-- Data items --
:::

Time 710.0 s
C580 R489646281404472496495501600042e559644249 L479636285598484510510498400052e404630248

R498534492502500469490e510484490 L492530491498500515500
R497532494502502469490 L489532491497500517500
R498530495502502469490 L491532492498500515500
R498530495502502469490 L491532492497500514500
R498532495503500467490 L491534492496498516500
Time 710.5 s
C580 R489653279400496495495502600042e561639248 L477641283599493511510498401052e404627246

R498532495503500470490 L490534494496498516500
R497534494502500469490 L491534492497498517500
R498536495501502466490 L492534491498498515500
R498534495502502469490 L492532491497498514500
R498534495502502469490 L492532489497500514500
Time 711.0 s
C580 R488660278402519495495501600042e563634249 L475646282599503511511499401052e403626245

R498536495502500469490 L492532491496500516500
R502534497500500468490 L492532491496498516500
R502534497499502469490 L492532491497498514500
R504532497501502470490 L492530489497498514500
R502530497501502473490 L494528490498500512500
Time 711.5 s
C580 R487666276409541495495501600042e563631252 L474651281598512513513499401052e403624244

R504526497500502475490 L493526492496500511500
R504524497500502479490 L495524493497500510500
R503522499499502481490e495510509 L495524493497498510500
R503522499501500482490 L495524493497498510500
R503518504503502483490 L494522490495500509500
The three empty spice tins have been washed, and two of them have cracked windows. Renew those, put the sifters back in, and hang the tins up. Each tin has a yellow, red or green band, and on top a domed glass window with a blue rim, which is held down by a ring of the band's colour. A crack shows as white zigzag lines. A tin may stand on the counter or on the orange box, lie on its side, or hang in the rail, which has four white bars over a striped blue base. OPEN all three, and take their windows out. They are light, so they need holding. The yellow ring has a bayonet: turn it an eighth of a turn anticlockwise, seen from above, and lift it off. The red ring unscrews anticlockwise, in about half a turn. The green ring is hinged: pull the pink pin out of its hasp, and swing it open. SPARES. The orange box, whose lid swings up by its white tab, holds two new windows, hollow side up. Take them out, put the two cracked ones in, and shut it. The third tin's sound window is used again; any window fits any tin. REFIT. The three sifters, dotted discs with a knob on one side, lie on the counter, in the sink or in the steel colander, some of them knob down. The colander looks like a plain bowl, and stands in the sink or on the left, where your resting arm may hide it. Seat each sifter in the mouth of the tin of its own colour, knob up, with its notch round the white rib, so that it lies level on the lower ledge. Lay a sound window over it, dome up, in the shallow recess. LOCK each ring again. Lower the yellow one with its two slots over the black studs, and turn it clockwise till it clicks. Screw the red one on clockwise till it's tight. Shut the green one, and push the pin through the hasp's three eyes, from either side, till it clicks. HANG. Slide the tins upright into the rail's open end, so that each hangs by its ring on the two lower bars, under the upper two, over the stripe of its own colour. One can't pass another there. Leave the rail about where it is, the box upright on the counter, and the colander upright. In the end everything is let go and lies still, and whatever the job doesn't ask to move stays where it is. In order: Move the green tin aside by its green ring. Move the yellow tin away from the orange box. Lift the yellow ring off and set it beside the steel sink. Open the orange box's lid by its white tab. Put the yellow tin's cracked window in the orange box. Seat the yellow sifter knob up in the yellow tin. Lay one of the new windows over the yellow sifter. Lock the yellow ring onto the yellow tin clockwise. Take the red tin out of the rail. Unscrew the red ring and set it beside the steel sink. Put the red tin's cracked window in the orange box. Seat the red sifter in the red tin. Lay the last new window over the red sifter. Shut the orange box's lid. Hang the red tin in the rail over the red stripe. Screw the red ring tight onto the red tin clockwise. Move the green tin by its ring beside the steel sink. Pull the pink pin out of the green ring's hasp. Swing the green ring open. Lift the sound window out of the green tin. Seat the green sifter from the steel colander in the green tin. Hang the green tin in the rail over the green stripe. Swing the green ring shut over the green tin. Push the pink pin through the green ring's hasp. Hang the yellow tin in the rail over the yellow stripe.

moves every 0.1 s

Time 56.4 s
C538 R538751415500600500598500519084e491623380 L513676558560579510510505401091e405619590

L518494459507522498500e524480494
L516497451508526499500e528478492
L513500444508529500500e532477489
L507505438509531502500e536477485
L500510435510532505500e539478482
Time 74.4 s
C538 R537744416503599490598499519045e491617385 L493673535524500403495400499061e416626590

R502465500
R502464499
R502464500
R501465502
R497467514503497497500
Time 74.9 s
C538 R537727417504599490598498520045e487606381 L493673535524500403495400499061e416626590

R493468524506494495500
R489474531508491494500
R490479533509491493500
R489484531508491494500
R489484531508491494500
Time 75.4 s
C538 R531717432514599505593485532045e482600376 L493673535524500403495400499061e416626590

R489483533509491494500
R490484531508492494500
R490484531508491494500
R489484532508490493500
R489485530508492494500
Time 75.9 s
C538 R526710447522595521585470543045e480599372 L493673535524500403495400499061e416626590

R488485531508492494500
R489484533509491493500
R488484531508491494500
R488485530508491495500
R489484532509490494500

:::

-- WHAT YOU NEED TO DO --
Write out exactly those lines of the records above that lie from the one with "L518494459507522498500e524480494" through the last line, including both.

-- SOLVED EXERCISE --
L518494459507522498500e524480494
L516497451508526499500e528478492
L513500444508529500500e532477489
L507505438509531502500e536477485
L500510435510532505500e539478482
Time 74.4 s
C538 R537744416503599490598499519045e491617385 L493673535524500403495400499061e416626590

R502465500
R502464499
R502464500
R501465502
R497467514503497497500
Time 74.9 s
C538 R537727417504599490598498520045e487606381 L493673535524500403495400499061e416626590

R493468524506494495500
R489474531508491494500
R490479533509491493500
R489484531508491494500
R489484531508491494500
Time 75.4 s
C538 R531717432514599505593485532045e482600376 L493673535524500403495400499061e416626590

R489483533509491494500
R490484531508492494500
R490484531508491494500
R489484532508490493500
R489485530508492494500
Time 75.9 s
C538 R526710447522595521585470543045e480599372 L493673535524500403495400499061e416626590

R488485531508492494500
R489484533509491493500
R488484531508491494500
R488485530508491495500
R489484532509490494500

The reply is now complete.